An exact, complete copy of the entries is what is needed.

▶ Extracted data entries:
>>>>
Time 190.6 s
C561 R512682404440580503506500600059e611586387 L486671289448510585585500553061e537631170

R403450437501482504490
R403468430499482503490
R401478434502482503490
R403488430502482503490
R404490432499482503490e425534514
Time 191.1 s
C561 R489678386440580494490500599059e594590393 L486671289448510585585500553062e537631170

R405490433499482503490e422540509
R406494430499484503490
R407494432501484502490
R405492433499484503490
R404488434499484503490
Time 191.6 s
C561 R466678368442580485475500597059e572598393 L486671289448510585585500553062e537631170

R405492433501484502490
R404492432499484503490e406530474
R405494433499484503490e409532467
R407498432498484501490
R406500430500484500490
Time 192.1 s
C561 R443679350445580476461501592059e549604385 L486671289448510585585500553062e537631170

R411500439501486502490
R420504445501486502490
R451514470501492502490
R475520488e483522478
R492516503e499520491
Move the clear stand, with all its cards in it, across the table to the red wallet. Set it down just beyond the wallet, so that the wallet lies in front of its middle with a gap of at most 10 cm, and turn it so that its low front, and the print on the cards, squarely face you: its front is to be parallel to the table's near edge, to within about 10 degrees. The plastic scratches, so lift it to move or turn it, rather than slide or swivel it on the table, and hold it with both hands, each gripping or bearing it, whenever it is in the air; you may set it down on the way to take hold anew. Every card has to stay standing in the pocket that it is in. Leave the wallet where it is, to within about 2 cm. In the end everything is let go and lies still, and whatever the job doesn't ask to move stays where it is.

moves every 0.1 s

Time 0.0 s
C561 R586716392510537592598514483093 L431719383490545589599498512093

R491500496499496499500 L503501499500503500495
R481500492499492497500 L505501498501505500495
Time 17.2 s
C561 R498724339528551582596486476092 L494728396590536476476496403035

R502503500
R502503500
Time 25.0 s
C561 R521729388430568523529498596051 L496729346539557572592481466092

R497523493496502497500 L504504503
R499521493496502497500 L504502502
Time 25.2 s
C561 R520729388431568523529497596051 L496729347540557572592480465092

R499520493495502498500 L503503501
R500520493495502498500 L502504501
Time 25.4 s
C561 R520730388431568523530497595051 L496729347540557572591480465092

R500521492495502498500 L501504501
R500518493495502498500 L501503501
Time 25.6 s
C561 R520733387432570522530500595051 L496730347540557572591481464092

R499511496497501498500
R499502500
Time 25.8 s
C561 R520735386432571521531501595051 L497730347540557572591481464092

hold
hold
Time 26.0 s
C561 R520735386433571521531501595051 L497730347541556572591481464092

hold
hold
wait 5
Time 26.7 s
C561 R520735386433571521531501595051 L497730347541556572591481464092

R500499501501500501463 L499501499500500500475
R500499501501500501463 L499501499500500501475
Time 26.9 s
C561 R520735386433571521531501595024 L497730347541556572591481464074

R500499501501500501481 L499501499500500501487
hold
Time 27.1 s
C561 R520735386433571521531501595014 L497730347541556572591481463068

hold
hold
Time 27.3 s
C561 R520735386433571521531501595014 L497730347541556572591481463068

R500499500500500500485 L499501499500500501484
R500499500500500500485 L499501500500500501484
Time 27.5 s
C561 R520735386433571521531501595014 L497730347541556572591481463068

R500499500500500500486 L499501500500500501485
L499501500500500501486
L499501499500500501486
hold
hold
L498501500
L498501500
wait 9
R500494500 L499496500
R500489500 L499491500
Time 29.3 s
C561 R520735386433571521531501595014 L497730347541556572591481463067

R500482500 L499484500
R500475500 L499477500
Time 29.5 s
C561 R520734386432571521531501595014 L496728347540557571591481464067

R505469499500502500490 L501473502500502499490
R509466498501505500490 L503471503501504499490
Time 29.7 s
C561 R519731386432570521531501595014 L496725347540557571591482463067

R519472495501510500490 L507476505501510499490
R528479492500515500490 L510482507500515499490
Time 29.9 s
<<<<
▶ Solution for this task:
Time 190.6 s
C561 R512682404440580503506500600059e611586387 L486671289448510585585500553061e537631170

R403450437501482504490
R403468430499482503490
R401478434502482503490
R403488430502482503490
R404490432499482503490e425534514
Time 191.1 s
C561 R489678386440580494490500599059e594590393 L486671289448510585585500553062e537631170

R405490433499482503490e422540509
R406494430499484503490
R407494432501484502490
R405492433499484503490
R404488434499484503490
Time 191.6 s
C561 R466678368442580485475500597059e572598393 L486671289448510585585500553062e537631170

R405492433501484502490
R404492432499484503490e406530474
R405494433499484503490e409532467
R407498432498484501490
R406500430500484500490
Time 192.1 s
C561 R443679350445580476461501592059e549604385 L486671289448510585585500553062e537631170

R411500439501486502490
R420504445501486502490
R451514470501492502490
R475520488e483522478
R492516503e499520491
Move the clear stand, with all its cards in it, across the table to the red wallet. Set it down just beyond the wallet, so that the wallet lies in front of its middle with a gap of at most 10 cm, and turn it so that its low front, and the print on the cards, squarely face you: its front is to be parallel to the table's near edge, to within about 10 degrees. The plastic scratches, so lift it to move or turn it, rather than slide or swivel it on the table, and hold it with both hands, each gripping or bearing it, whenever it is in the air; you may set it down on the way to take hold anew. Every card has to stay standing in the pocket that it is in. Leave the wallet where it is, to within about 2 cm. In the end everything is let go and lies still, and whatever the job doesn't ask to move stays where it is.

moves every 0.1 s

Time 0.0 s
C561 R586716392510537592598514483093 L431719383490545589599498512093

R491500496499496499500 L503501499500503500495
R481500492499492497500 L505501498501505500495
Time 17.2 s
C561 R498724339528551582596486476092 L494728396590536476476496403035

R502503500
R502503500
Time 25.0 s
C561 R521729388430568523529498596051 L496729346539557572592481466092

R497523493496502497500 L504504503
R499521493496502497500 L504502502
Time 25.2 s
C561 R520729388431568523529497596051 L496729347540557572592480465092

R499520493495502498500 L503503501
R500520493495502498500 L502504501
Time 25.4 s
C561 R520730388431568523530497595051 L496729347540557572591480465092

R500521492495502498500 L501504501
R500518493495502498500 L501503501
Time 25.6 s
C561 R520733387432570522530500595051 L496730347540557572591481464092

R499511496497501498500
R499502500
Time 25.8 s
C561 R520735386432571521531501595051 L497730347540557572591481464092

hold
hold
Time 26.0 s
C561 R520735386433571521531501595051 L497730347541556572591481464092

hold
hold
wait 5
Time 26.7 s
C561 R520735386433571521531501595051 L497730347541556572591481464092

R500499501501500501463 L499501499500500500475
R500499501501500501463 L499501499500500501475
Time 26.9 s
C561 R520735386433571521531501595024 L497730347541556572591481464074

R500499501501500501481 L499501499500500501487
hold
Time 27.1 s
C561 R520735386433571521531501595014 L497730347541556572591481463068

hold
hold
Time 27.3 s
C561 R520735386433571521531501595014 L497730347541556572591481463068

R500499500500500500485 L499501499500500501484
R500499500500500500485 L499501500500500501484
Time 27.5 s
C561 R520735386433571521531501595014 L497730347541556572591481463068

R500499500500500500486 L499501500500500501485
L499501500500500501486
L499501499500500501486
hold
hold
L498501500
L498501500
wait 9
R500494500 L499496500
R500489500 L499491500
Time 29.3 s
C561 R520735386433571521531501595014 L497730347541556572591481463067

R500482500 L499484500
R500475500 L499477500
Time 29.5 s
C561 R520734386432571521531501595014 L496728347540557571591481464067

R505469499500502500490 L501473502500502499490
R509466498501505500490 L503471503501504499490
Time 29.7 s
C561 R519731386432570521531501595014 L496725347540557571591482463067

R519472495501510500490 L507476505501510499490
R528479492500515500490 L510482507500515499490
Time 29.9 s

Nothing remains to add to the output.